SKY & TELESCOPE:
Ancient Spiral Galaxy Discovered
An ancient spiral galaxy offers another tantalizing clue to how nature might create these grand designs.
An
artist's illustration of the grand design spiral BX442 that lives in a
universe only 3 billions years old. The close passage of the dwarf
companion galaxy to the upper left may have triggered the formation of
spiral arms.
Dunlap Institute for Astronomy & Astrophysics / Joe Bergeron
Take a look through your telescope at our local universe, and you’ll
find lots of beautiful, grand-design spirals. Messier objects M51, M81,
and M101 all come to mind — perhaps M101 especially because of the
supernova that exploded there last year.
But if your telescope reached a bit further than our cosmic backyard,
you would find that these elegant spiral disks gradually give way to
clumpy, irregularly shaped galaxies. So when astronomers found a
grand-design spiral gleaming from the universe when it was only 3
billion years old, they were pleasantly shocked.
Despite its
great distance, the spiral design of the galaxy Q2343-BX442 is clear in
observations by the Hubble Space Telescope and the Keck II Telescope in
Hawaii. Measurements made with Keck’s OSIRIS spectrograph confirm that
the arms are indeed rotating around a central bulge, so the apparent
spiral shape doesn’t result from a chance alignment of two disk-shaped
galaxies, the study’s authors conclude in the
July 19th Nature.
By
all appearances, BX442 is a pretty normal galaxy. With a diameter of
52,000 light-years, the spiral is roughly half the size of the Milky
Way. The arms churn out stars at a rate 30 times higher than our
galaxy’s neighbors, but these high rates are comparable to other
star-forming clumps in the ancient universe.
The
artist's illustration above is based on this false-color image of
BX442, which combines observations taken by the Hubble Space Telescope
and the Keck Observatory in Hawaii. (The real image is slightly tilted
compared to the artist's illustration.)
David Law / Dunlap Insitute for Astronomy & Astrophysics
The only thing that’s not normal about BX442 is the fact that it
exists. The galaxy is the only one with a regular spiral shape out of
306 galaxies the team examined with Hubble, all of which lie a similar
distance away. Astronomers think spiral patterns are rare in the early
universe because newly formed galaxies tend to be turbulent and
therefore unfriendly to organized structure. Many of a galaxy’s stars
will circle the nucleus in well-behaved elliptical orbits, but other
stars will follow random paths that don’t match the galaxy’s overall
rotation. As a result, the galaxy becomes “puffy,” making it difficult
to shepherd the stars and gas into a spiral pattern.
But BX442
is
puffy, the Keck spectroscopic observations reveal. So how did the
fluffy galaxy arrange its gas and stars into such sweeping spiral arms?

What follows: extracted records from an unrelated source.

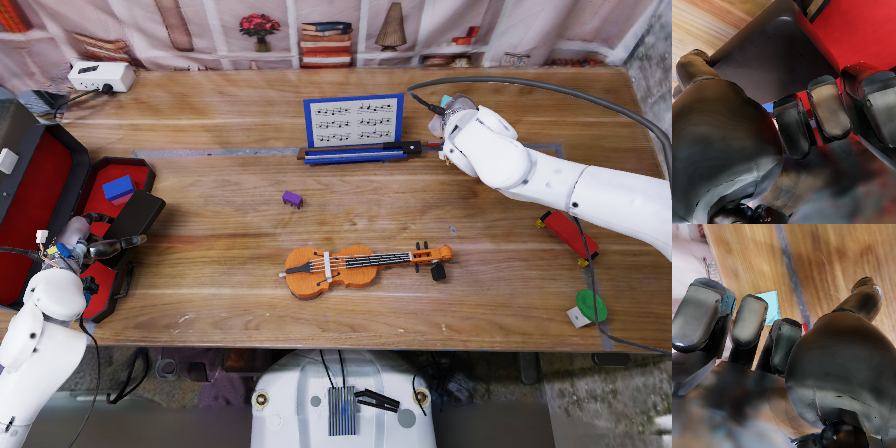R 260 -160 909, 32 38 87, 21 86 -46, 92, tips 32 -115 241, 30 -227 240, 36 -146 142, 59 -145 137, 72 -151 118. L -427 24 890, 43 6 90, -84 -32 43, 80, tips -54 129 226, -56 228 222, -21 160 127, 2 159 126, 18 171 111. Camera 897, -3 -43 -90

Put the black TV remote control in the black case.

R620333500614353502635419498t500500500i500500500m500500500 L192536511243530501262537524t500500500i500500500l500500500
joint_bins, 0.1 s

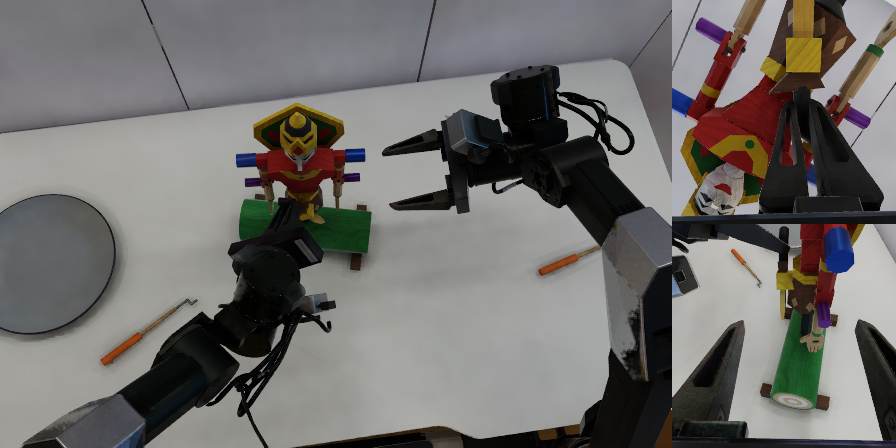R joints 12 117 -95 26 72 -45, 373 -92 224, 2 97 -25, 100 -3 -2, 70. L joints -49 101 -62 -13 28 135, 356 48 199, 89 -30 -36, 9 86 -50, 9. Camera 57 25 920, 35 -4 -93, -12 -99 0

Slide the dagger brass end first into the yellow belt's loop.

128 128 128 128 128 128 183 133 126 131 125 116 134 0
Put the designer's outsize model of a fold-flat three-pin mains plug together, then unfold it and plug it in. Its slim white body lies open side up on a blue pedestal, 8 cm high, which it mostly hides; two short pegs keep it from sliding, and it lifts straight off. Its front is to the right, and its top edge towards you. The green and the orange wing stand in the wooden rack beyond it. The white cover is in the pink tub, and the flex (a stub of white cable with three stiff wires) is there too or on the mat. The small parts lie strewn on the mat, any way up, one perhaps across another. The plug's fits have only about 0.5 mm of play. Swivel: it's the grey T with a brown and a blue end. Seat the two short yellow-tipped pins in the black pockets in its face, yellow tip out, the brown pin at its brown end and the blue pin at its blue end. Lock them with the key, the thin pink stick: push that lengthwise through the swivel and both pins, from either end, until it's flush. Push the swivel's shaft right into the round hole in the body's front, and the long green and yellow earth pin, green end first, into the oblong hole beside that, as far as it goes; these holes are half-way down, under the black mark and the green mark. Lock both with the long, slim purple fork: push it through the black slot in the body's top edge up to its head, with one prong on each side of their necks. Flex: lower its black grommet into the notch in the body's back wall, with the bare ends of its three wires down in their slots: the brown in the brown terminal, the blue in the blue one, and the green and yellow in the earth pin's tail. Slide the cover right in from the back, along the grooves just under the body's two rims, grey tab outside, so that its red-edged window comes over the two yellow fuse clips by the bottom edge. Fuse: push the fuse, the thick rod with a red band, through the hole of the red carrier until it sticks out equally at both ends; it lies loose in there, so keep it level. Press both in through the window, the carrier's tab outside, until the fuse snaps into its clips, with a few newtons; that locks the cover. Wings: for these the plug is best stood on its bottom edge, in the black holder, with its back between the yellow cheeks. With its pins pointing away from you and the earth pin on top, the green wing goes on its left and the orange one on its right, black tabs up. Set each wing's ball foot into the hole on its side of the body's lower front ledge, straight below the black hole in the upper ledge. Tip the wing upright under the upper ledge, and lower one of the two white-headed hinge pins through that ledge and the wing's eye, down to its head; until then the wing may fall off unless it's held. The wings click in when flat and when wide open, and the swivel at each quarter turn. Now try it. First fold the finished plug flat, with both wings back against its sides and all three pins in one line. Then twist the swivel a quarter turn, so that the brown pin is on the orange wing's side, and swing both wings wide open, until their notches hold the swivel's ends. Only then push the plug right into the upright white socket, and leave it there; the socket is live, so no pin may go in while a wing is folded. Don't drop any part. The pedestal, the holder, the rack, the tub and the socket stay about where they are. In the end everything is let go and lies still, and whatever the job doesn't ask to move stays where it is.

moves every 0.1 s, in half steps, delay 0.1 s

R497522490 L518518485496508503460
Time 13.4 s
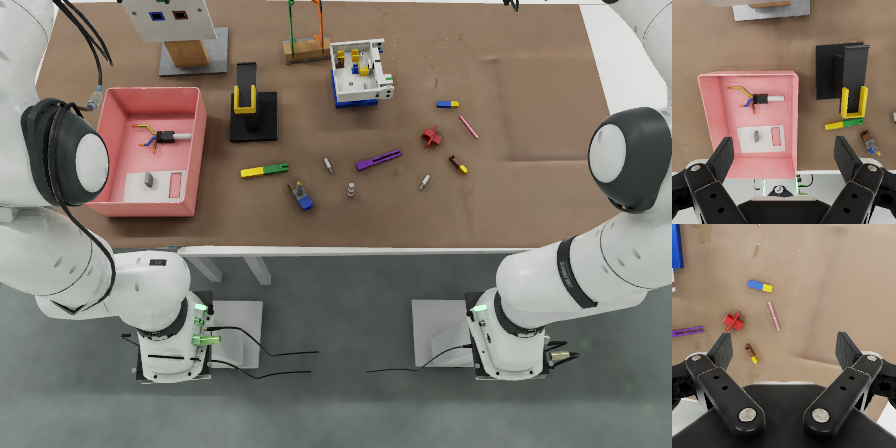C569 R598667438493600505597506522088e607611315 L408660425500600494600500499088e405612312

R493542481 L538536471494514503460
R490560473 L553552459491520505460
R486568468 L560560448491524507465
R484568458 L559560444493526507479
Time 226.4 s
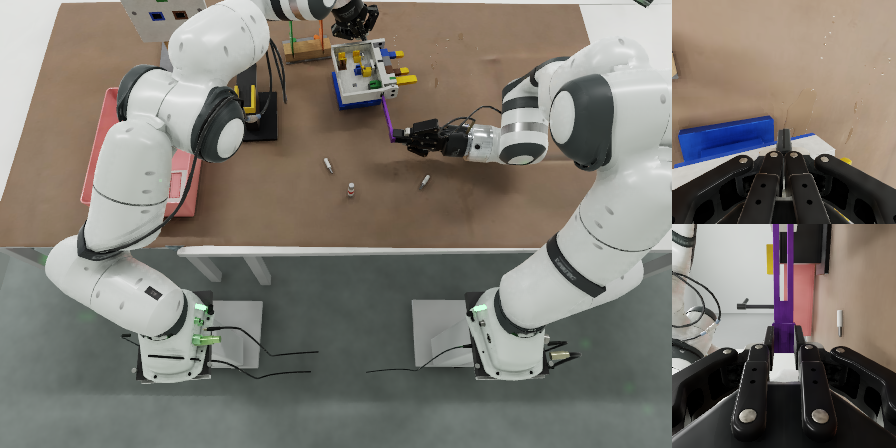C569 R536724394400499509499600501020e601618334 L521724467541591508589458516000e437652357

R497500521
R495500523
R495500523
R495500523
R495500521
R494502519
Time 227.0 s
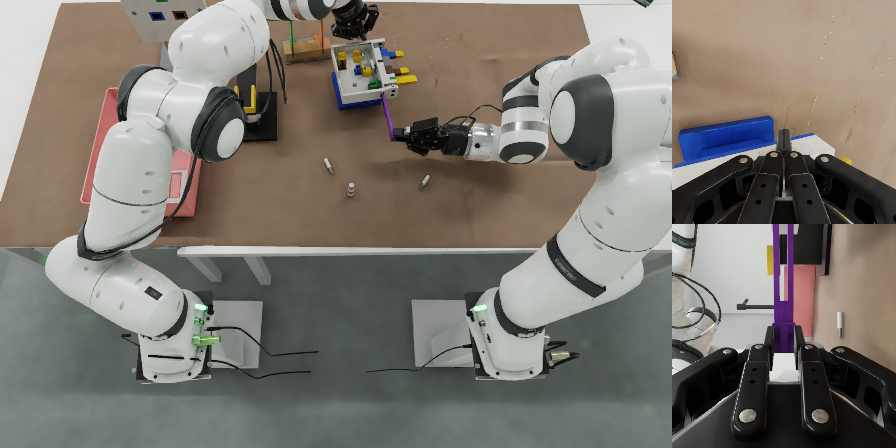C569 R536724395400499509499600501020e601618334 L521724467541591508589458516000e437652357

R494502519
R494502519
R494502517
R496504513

Based on computer simulations, the authors suggest that the
gravitational pull of a passing dwarf galaxy (seen to the upper left of
BX442 in the image) may have disrupted the galaxy in just the right way
to form the spiral pattern. The catch is that the spirality is therefore
short-lived, lasting less than 100 million years in the simulation,
which might explain why spirals are so hard to find in the early
universe.
A galaxy’s disk must be relatively stable to start with
if you want to make a spiral, says James Bullock (University of
California, Irvine), an expert in galaxy evolution not involved in the
study. Last year, Bullock and his colleagues suggested that the
Milky Way’s spiral structure
might result from its interaction with the Sagittarius dwarf galaxy.
Stable galaxies that interact with a neighbor in just the right way to
form spiral arms are exceptional in the early universe, he says. “Law
and his colleagues seem to have found one of these rare gems!”